A device for cutting holes in the pipeline, shown in the drawing and in the description of the patent of the Russian Federation No. 2229961, B23B 41/08, F16L 41/04, publ. 06/10/2004, which is the closest analogue to the claimed device. The device comprises a housing in which a hollow spindle is mounted. The screw and nut on the screw are located in the hollow spindle. The hollow spindle has a cutting tool at the end exiting the housing through a hermetic seal of the movable contact. The screw is installed in the hollow spindle coaxially with it with the possibility of rotation relative to the spindle, but is fixed from axial movement in the housing. This fastening is made from the end of the screw, which is opposite to the cutting tool. The nut forms a screw-nut mechanical transmission with the screw and is fixedly connected to the end of the spindle, opposite the cutting tool.
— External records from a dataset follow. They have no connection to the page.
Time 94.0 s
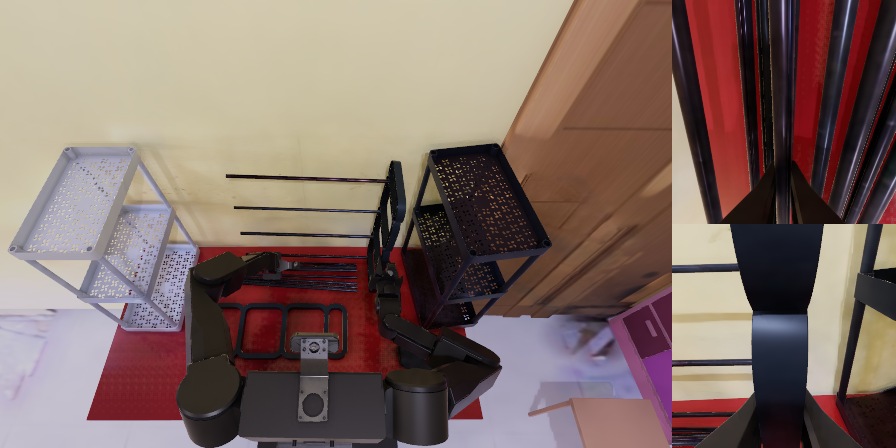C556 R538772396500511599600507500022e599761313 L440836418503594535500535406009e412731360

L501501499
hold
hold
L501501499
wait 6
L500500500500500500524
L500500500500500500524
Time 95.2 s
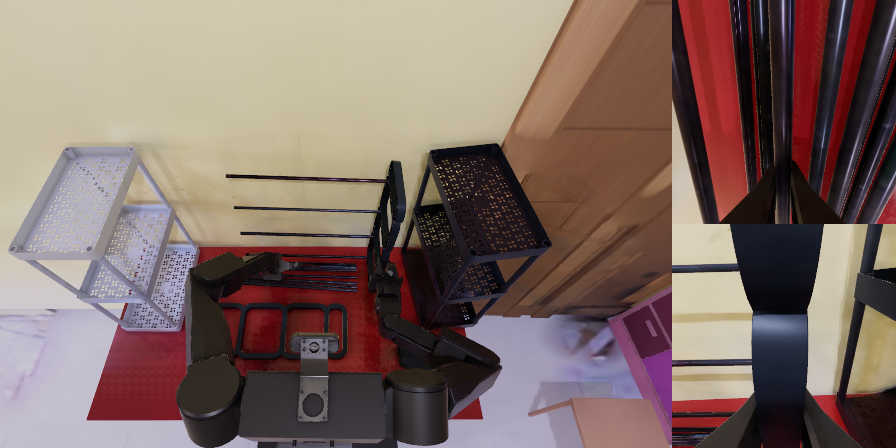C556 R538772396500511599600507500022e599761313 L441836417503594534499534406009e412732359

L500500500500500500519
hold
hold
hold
The device also comprises a spindle rotation mechanism from an electric motor and a spindle axial movement mechanism. The spindle rotation mechanism from the electric motor includes a worm pair, the worm wheel of which is mounted coaxially on the spindle. The mechanisms include two gears coaxial with the spindle, mounted at the end of the screw closest to the cutting tool, a block of two gears interacting with these two gears. The first gear wheel is rigidly connected with the worm wheel of the worm pair as follows: the worm wheel and the first gear wheel are fixedly mounted on one hub (made in one piece). The hub is located on the spindle, is extended along the length of the spindle, mounted in the housing on a bearing support and has a keyway in the height of its hole. A sliding key is fixed in this keyway. The key is fixedly connected to the spindle. The second gear is fixedly connected to the screw. The hub of the second gear wheel is made in the form of a thin-walled cylinder, extended along the length of the spindle.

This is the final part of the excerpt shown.